Note: StackHawk Vibe is currently in beta. Features may change as we improve the product based on user feedback.
StackHawk Vibe integrates StackHawk’s dynamic application security testing (DAST) capabilities into AI coding environments through the Model Context Protocol (MCP). This allows developers to run security tests using natural language commands within their AI-powered editors.
How It Works
Conversational Security Testing Type “test my app for vulnerabilities” in your AI editor, and Vibe runs real security tests on your application. Unlike static analysis tools, Vibe tests your running app to find vulnerabilities that only appear during execution—the same issues attackers would exploit.
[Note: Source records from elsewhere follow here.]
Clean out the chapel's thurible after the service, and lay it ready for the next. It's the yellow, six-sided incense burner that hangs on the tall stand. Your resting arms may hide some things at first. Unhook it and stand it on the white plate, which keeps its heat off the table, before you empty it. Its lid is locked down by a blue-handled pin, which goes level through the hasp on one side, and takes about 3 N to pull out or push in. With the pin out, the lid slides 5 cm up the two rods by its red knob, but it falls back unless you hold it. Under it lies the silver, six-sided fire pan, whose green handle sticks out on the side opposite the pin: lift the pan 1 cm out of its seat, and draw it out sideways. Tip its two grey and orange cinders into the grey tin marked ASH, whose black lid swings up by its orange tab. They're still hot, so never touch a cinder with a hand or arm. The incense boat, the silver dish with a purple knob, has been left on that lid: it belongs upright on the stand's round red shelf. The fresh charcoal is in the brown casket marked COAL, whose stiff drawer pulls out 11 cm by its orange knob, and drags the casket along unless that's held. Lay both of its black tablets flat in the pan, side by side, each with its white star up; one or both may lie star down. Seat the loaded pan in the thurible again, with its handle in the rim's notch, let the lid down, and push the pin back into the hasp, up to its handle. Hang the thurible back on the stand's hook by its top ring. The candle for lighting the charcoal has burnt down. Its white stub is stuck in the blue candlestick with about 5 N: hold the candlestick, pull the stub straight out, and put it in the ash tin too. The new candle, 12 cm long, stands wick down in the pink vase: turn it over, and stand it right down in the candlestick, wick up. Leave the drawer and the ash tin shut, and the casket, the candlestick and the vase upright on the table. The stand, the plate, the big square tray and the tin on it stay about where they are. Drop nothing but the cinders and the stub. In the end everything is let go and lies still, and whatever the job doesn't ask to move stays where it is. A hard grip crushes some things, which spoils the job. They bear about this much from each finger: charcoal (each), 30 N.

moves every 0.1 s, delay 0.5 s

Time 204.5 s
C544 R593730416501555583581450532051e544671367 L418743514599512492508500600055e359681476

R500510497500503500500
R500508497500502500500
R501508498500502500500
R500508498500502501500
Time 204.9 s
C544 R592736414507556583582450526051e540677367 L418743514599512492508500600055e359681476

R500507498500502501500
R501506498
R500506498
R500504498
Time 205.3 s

Your AI as Security Assistant Your coding assistant handles everything: generating scan configurations, running tests, explaining findings, and creating fixes. The entire security workflow happens through natural conversation, keeping you in your development flow.
Key Features
Runtime Application Testing Tests how your app actually behaves when running, catching real vulnerabilities that static tools miss—SQL injections that only occur with specific inputs, authentication bypasses in actual user flows, and data exposures during API calls.
AI-Powered Fix Generation Your AI assistant doesn’t just find problems—it generates specific fixes for your code, explains why the vulnerability matters, and helps you verify the fix worked. Security remediation becomes as simple as accepting suggested changes.
Configuration on Autopilot While StackHawk requires YAML configuration behind the scenes, your AI assistant generates and manages it automatically. You focus on building; your AI handles the security testing details.
Natural Language Interface Security testing through conversation, not commands. Ask questions like “Is my login secure?” or “Check my API for vulnerabilities,” and get answers in plain language with actionable fixes.
Getting Started
Prerequisites
- A StackHawk Vibe Account - Sign up here
- Cursor IDE, Claude Code, or Windsurf Editor installed
- Python 3.10 or later
Step 1: Get your API Key
- Log in to your StackHawk Vibe dashboard
- Your API key is displayed on the main page. You can also generate a new key from your account settings.
- Click “Copy” to copy it to your clipboard
Add your API key to your environment:
export STACKHAWK_API_KEY="your-api-key-here"
** Windows users, set as system environment variable
Step 2: Configure Your AI Editor
Setting up with Cursor
Step 1: Install uv
curl -LsSf https://astral.sh/uv/install.sh | sh
Step 2: Install the StackHawk MCP Server
Click this link:
Or, manually add this to your configuration:
"mcpServers": {
{
"stackhawk": {
"command": "uvx stackhawk-mcp",
"env": {
"STACKHAWK_API_KEY": "${env:STACKHAWK_API_KEY}"
}
}
}
Add your API key to your mcp.json file in your project root. If you don’t have a mcp.json file, create one. Keep this key secure—it’s your personal access to StackHawk Vibe.
Step 3: Restart Cursor to load the configuration
In Cursor, navigate to Dashboard > Tools & Integrations and verify the StackHawk MCP shows as enabled (green dot)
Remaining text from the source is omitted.